This comprehensive approach can identify phenotypes that might be missed by single-method strategies, particularly for proteins like SAR1458 that may have condition-specific functions.
To investigate SAR1458's protein-protein interactions:
In Vivo Approaches:
Bacterial Two-Hybrid (B2H): Clone SAR1458 into both bait and prey vectors of a B2H system (e.g., BACTH). Screen against an S. aureus genomic library to identify interaction partners.
Co-Immunoprecipitation: Express epitope-tagged SAR1458 in S. aureus, crosslink in vivo, then immunoprecipitate and identify binding partners via mass spectrometry.
Proximity-Dependent Biotin Identification (BioID): Fuse SAR1458 to a biotin ligase, express in S. aureus, and identify proximal proteins through streptavidin pulldown and mass spectrometry.
In Vitro Approaches:
Pull-Down Assays: Use purified His-tagged SAR1458 as bait with S. aureus lysate, then identify bound proteins by mass spectrometry.

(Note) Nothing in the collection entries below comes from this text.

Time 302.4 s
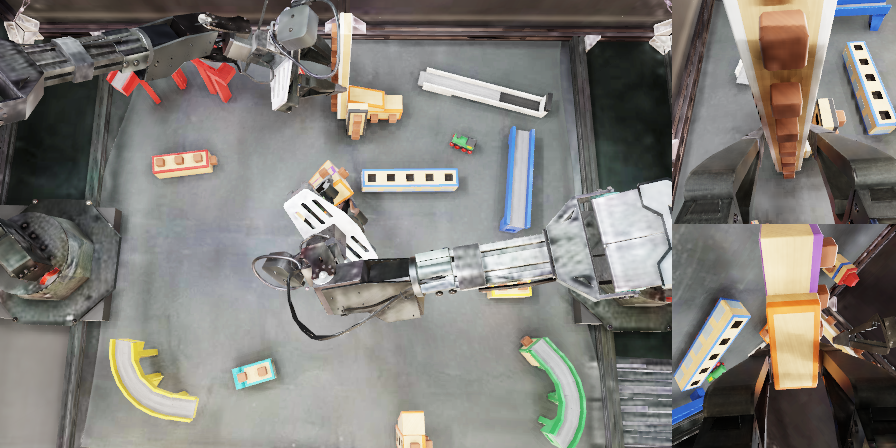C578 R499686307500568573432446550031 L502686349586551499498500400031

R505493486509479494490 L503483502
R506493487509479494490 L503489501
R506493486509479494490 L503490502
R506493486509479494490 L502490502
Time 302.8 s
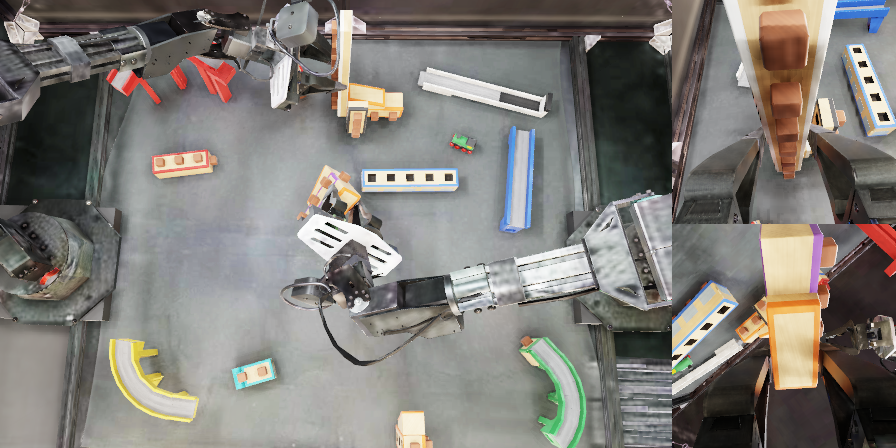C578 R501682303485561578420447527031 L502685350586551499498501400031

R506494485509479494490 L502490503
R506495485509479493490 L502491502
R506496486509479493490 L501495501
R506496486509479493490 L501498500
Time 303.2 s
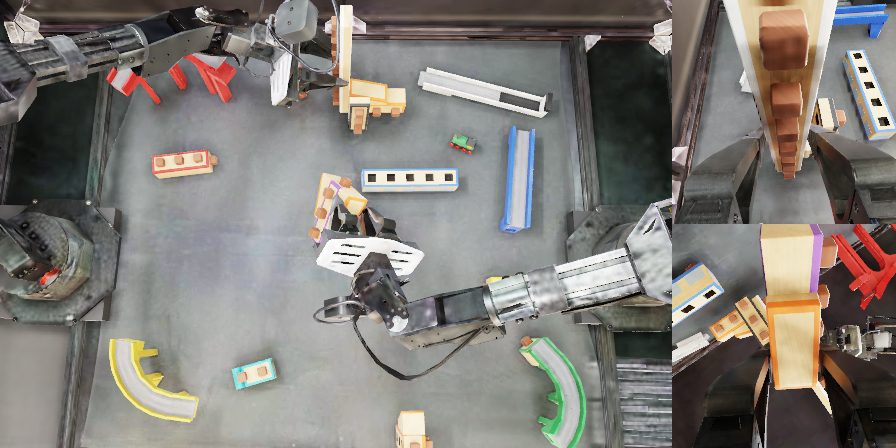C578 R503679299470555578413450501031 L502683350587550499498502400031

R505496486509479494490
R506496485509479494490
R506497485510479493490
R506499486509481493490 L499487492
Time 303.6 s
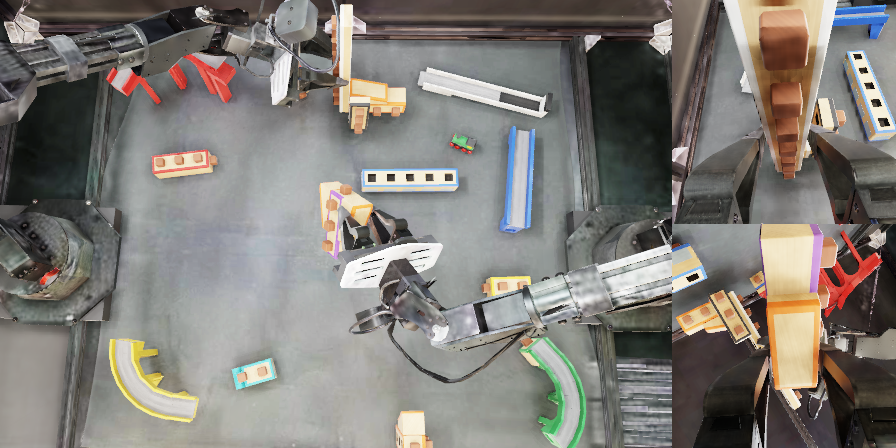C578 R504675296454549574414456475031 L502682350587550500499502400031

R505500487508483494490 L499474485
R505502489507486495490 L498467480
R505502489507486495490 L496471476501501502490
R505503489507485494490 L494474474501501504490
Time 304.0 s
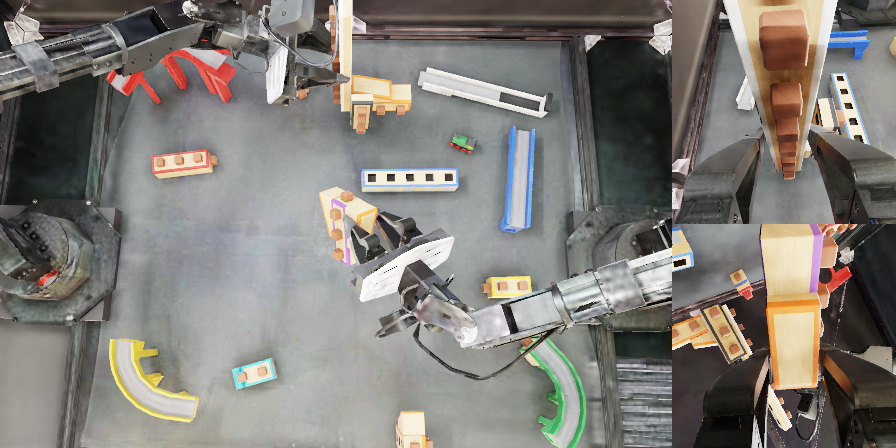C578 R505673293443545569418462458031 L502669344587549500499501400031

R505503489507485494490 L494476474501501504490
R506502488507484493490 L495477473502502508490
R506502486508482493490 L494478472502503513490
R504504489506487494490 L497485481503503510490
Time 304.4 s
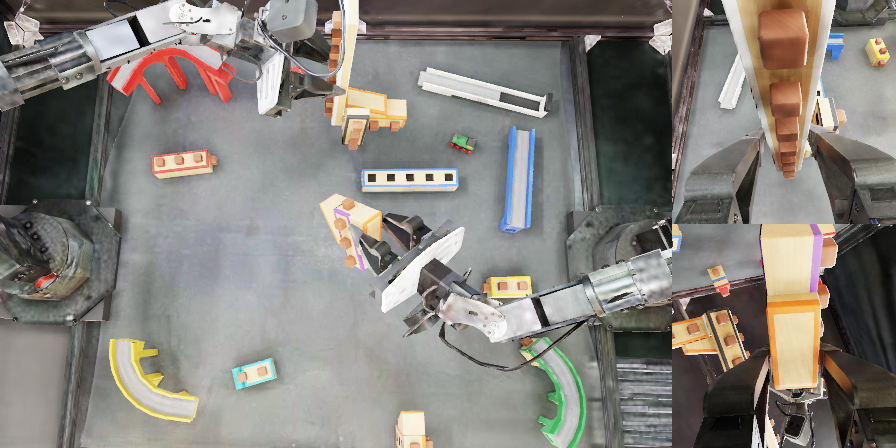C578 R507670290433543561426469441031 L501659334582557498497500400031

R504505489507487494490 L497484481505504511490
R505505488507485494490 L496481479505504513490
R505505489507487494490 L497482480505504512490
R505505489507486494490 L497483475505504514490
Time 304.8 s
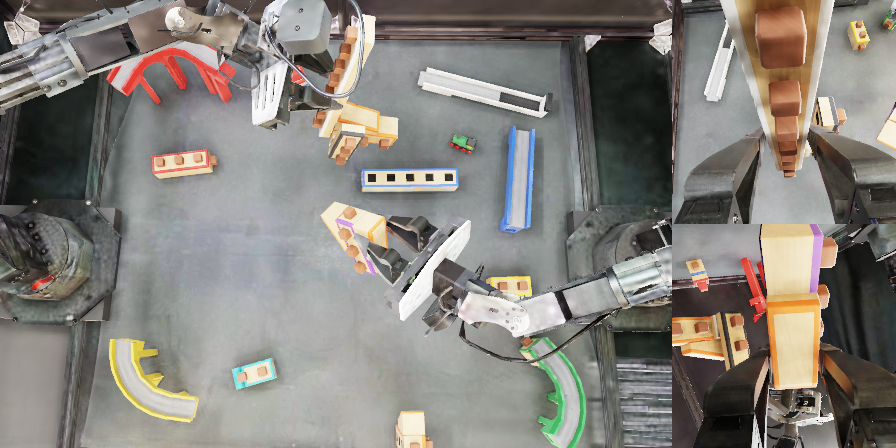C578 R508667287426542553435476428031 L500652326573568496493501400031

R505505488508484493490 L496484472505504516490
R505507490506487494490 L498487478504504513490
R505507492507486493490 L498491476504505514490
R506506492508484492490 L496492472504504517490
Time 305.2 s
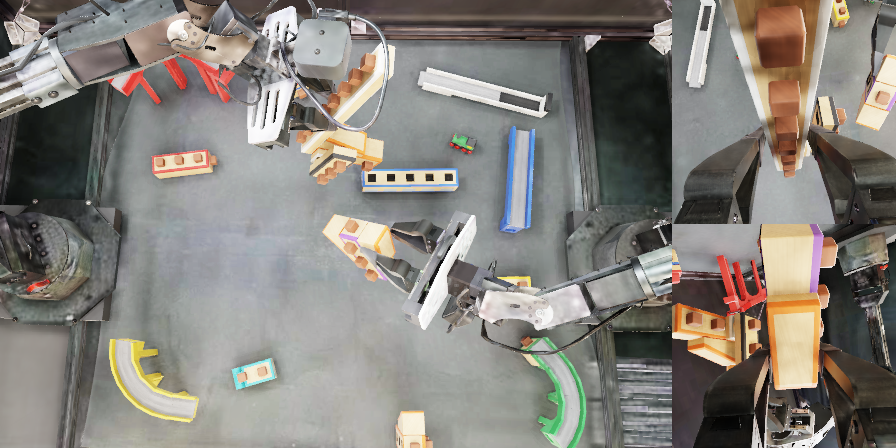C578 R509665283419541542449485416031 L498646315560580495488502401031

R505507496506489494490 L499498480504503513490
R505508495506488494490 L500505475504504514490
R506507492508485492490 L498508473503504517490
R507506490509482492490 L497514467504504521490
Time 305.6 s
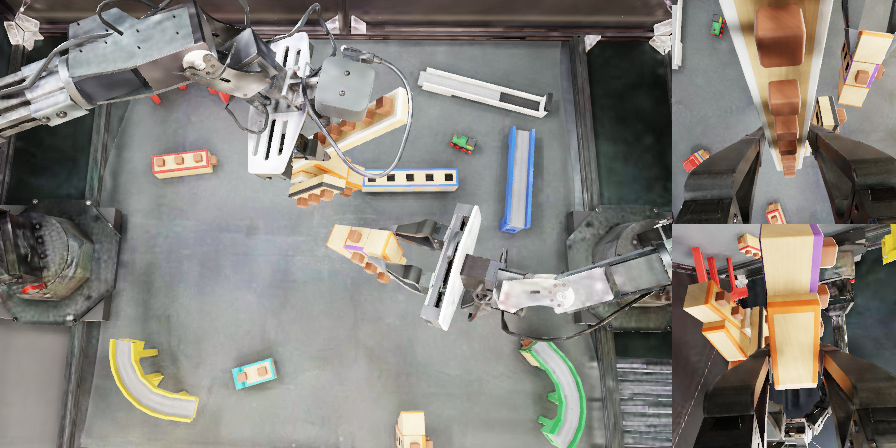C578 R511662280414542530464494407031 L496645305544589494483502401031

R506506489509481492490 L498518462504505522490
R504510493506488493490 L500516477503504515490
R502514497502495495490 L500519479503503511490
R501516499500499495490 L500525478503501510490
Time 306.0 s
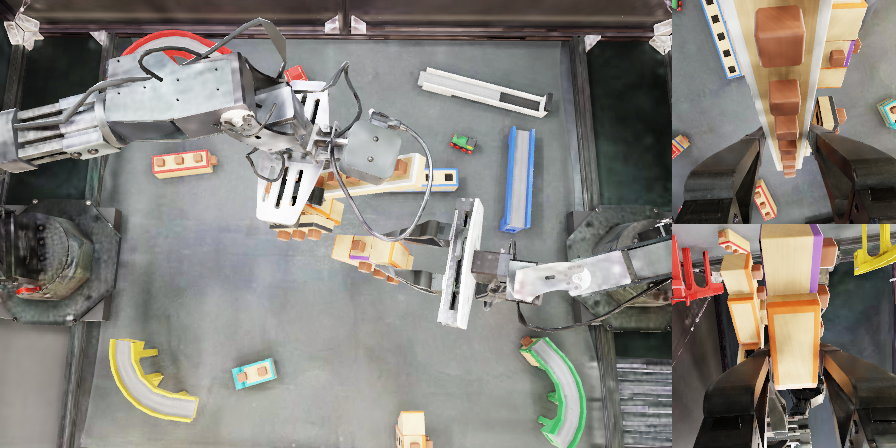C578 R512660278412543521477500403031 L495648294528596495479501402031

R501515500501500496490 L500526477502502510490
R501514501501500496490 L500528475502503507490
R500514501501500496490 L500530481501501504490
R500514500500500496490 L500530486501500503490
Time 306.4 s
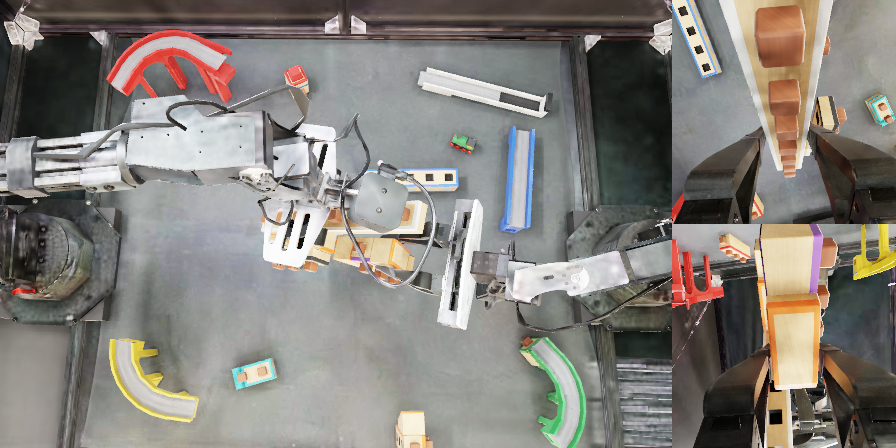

Surface Plasmon Resonance (SPR): Immobilize purified SAR1458 on a sensor chip and measure binding kinetics with candidate partner proteins.
Isothermal Titration Calorimetry (ITC): Measure binding thermodynamics between SAR1458 and putative interaction partners.
Computational Predictions:
Use structure-based docking to predict interactions with other S. aureus proteins
Employ co-evolution analysis to identify potentially interacting proteins
Analyze genomic context for gene neighborhood conservation
Validation Studies:
Mutagenesis of key residues to disrupt predicted interactions
Functional assays to determine biological significance of interactions
Co-crystal structure determination of protein complexes
These approaches should be used in combination, as each has specific strengths and limitations for detecting different types of protein interactions .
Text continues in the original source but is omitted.